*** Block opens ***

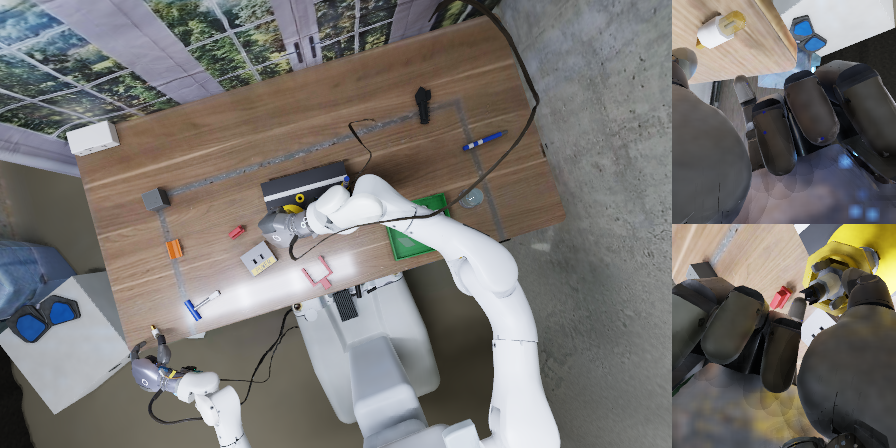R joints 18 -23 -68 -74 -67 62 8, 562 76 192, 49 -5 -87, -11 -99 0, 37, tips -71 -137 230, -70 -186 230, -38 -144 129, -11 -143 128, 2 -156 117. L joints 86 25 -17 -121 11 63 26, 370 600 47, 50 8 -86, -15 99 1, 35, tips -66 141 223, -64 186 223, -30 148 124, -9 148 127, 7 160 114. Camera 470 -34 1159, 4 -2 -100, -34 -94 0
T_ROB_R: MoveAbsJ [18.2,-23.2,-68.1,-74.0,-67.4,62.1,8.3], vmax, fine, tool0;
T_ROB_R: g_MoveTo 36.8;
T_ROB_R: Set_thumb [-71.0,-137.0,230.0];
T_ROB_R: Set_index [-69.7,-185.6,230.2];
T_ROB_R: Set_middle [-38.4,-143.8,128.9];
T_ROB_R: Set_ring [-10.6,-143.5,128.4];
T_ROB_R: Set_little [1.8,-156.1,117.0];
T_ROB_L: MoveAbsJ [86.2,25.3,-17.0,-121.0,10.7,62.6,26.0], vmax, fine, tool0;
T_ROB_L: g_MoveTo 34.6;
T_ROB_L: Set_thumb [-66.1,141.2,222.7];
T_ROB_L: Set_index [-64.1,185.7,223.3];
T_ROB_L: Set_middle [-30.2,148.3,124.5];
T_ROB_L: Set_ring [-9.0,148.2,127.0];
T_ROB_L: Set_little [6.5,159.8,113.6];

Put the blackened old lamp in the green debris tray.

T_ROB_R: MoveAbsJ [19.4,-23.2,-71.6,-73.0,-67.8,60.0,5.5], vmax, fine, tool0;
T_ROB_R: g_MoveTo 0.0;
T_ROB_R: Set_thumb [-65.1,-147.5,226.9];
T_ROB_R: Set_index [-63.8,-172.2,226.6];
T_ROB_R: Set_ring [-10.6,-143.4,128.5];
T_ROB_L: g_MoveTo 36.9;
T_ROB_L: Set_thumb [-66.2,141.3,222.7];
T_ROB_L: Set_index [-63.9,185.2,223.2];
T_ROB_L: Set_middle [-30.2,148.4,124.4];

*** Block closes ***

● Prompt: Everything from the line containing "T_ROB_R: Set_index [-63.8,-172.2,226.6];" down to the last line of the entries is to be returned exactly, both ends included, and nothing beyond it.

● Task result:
T_ROB_R: Set_index [-63.8,-172.2,226.6];
T_ROB_R: Set_ring [-10.6,-143.4,128.5];
T_ROB_L: g_MoveTo 36.9;
T_ROB_L: Set_thumb [-66.2,141.3,222.7];
T_ROB_L: Set_index [-63.9,185.2,223.2];
T_ROB_L: Set_middle [-30.2,148.4,124.4];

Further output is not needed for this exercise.